U. S. Supreme Court Rules Physical Presence Not Required for Sales Tax Collection Responsibility

In a 5-4 decision on June 21, the U.S. Supreme Court in South Dakota v. Wayfair, Inc., et al overruled a 50+-year old rule that physical presence in a state is required before a business must collect that state’s sales tax. The Court said the rule was incorrect at least as far back as 1992, and that it should not be maintained now considering the changing national economy with more remote sales over the internet.

What is the new nexus standard for sales tax collection?

We don’t clearly know yet. While the Court rejected the physical presence standard broadly for all taxpayers, they did not definitively establish a new nexus standard for all taxpayers. In that context, they ruled specifically regarding the taxpayers in the case that they have nexus “based on both the economic and virtual contacts respondents have with the State.” The economic standard South Dakota implemented for sales tax collection is annual activity of $100,000 of sales or 200 separate transactions. The Court did not say that these thresholds will now apply to all taxpayers in all states. Further, the Court arguably muddied the water by referencing the taxpayers’ “virtual contacts” and “extensive virtual presence” in South Dakota without clearly saying whether they view the virtual contacts/presence as a requirement for establishing nexus in addition to the economic thresholds. The Court may have simply been acknowledging that these taxpayers have these virtual contacts/presence which served as the mechanism for the taxpayers to meet the economic standard for nexus.

Is this issue done in the courts now?

No. Even though the Court ruled that nexus exists in South Dakota for these taxpayers, they indicated that the case must go back to lower courts for determinations of whether South Dakota’s law (and, by implication, laws like it in other states) might violate the U.S. Commerce Clause in other ways. The primary way the law could otherwise violate the Commerce Clause is that it could place undue burdens on interstate commerce. Therefore, although the states broadly won the nexus battle, they could still lose the collection war if their sales tax compliance system is too burdensome. A court could find a system too burdensome if, for example, a large state like New York applies the same thresholds as South Dakota for creation of nexus, or a state has many local taxing jurisdictions for which sellers would have to collect tax.

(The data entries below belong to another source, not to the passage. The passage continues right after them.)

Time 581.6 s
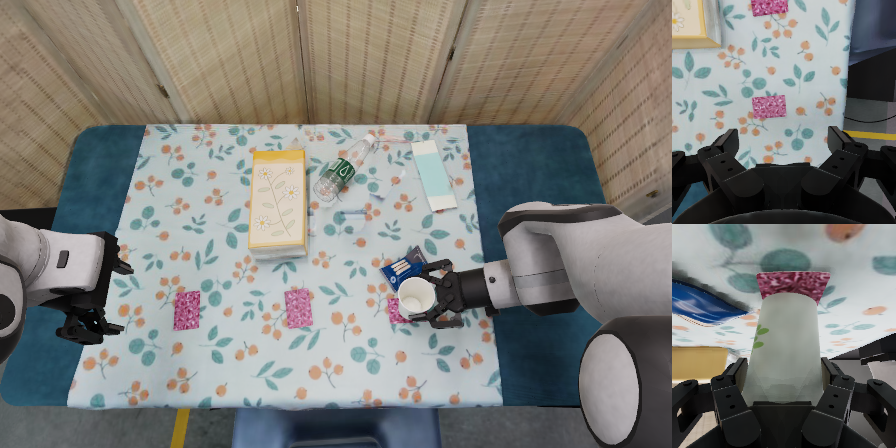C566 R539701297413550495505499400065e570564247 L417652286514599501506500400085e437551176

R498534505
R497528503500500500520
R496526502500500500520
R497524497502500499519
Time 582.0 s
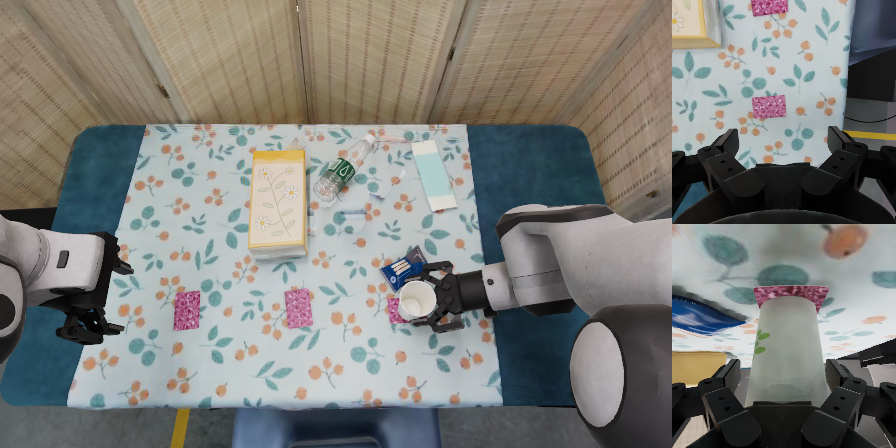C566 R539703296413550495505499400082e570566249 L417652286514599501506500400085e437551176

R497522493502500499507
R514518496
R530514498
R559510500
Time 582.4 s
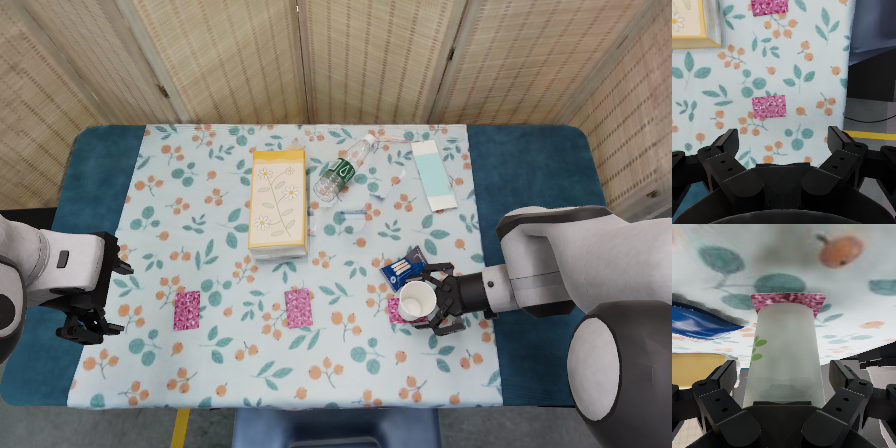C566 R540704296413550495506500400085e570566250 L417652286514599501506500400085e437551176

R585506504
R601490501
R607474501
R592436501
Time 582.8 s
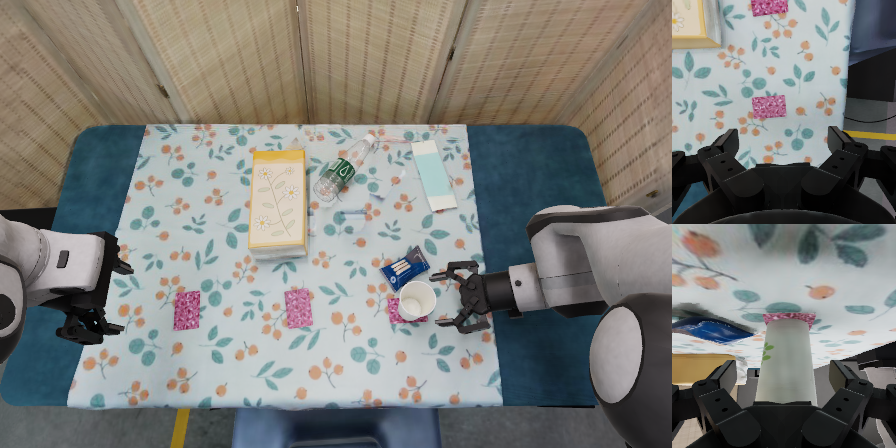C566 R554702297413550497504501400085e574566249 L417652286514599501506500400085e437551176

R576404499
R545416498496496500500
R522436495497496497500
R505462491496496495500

How should a business respond?

Carefully, on a case-by-case basis. This case does open up the ability of states to require remote businesses to collect their sales tax, but it did not immediately convert things to a new regime of every business having to collect sales tax in every state. First, a business needs to consider its positions on the issues discussed above of: a) whether they think virtual contacts/presence are required for nexus (including what is a virtual contact/presence), and b) whether they think the states will win on the issue discussed above regarding undue burdens on interstate commerce. Second, it should be recognized that not all states yet have a law like South Dakota’s that would require immediate action. That is, most states will still need to pass a law, or interpret their existing law as, applying an economic nexus standard for sales tax collection purposes. Currently, only about 1/3 of states have a law or regulation other than the historical physical presence requirement.

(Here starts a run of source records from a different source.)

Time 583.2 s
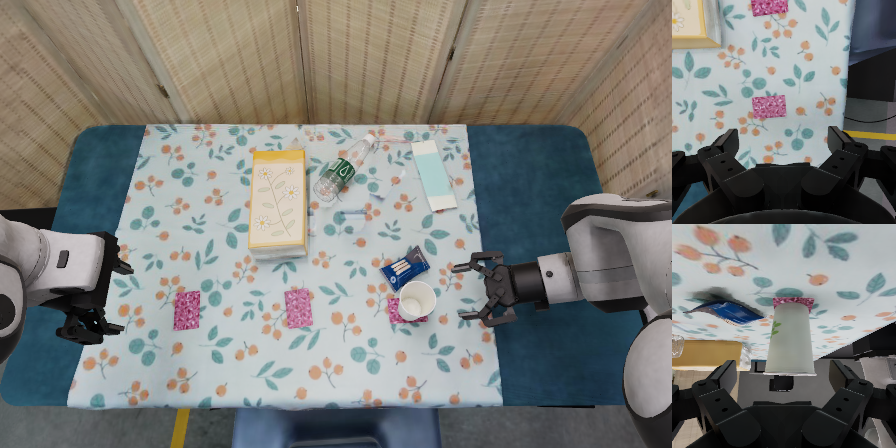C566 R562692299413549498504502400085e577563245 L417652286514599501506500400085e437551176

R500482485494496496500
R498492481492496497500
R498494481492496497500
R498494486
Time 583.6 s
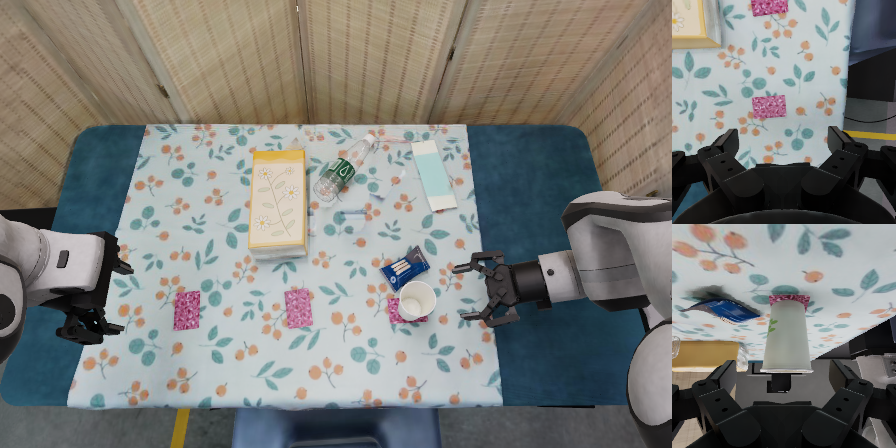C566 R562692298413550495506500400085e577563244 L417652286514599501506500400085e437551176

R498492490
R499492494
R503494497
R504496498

How to start complying with expanded requirements for sales tax collection?

For a business that determines it is immediately affected by the Supreme Court’s decision, we suggest the following need to be addressed to move forward:

  1. Consider whether you already had physical presence nexus in certain states. This will have implications on whether you can register and begin collecting/remitting prospectively vs. whether you have prior exposure that should be addressed through voluntary disclosures.
  2. Review your annual volume of sales/transactions by state in comparison to the thresholds established by the roughly 1/3 of states that now say nexus is created by exceeding those thresholds.
  3. Consider whether items you sell tax-exempt in your existing state(s) for which you are subject to sales tax compliance requirements are also tax-exempt in other states in which you may now be subject to sales tax compliance. For instance, not all states have as broad of an industrial processing sales tax exemption as Michigan, so the same item you sell to customers in other states as you sell to customers in Michigan now may require some sales tax collection in those other states.
  4. Decide on your approach to compliance, whether in-house or using a third-party solution, for both tax rate determinations and return filing requirements.
  5. Register to collect and remit sales tax prospectively only and/or initiate voluntary disclosure requests to mitigate past exposure based on the old physical presence nexus standard. (Note that the indication from states appears to be that they will not pursue taxpayers retroactively based on a new economic nexus standard for sales tax, but that is a different issue than whether they will review new sales tax filers to determine whether those filers had nexus under the old physical presence standard.)

It is a new day for state taxes under the Supreme Court’s ruling in Wayfair. Rehmann will continue to analyze the implications of this for our clients. All businesses should proceed with caution and consult their tax advisor before making any changes to their sales tax compliance processes.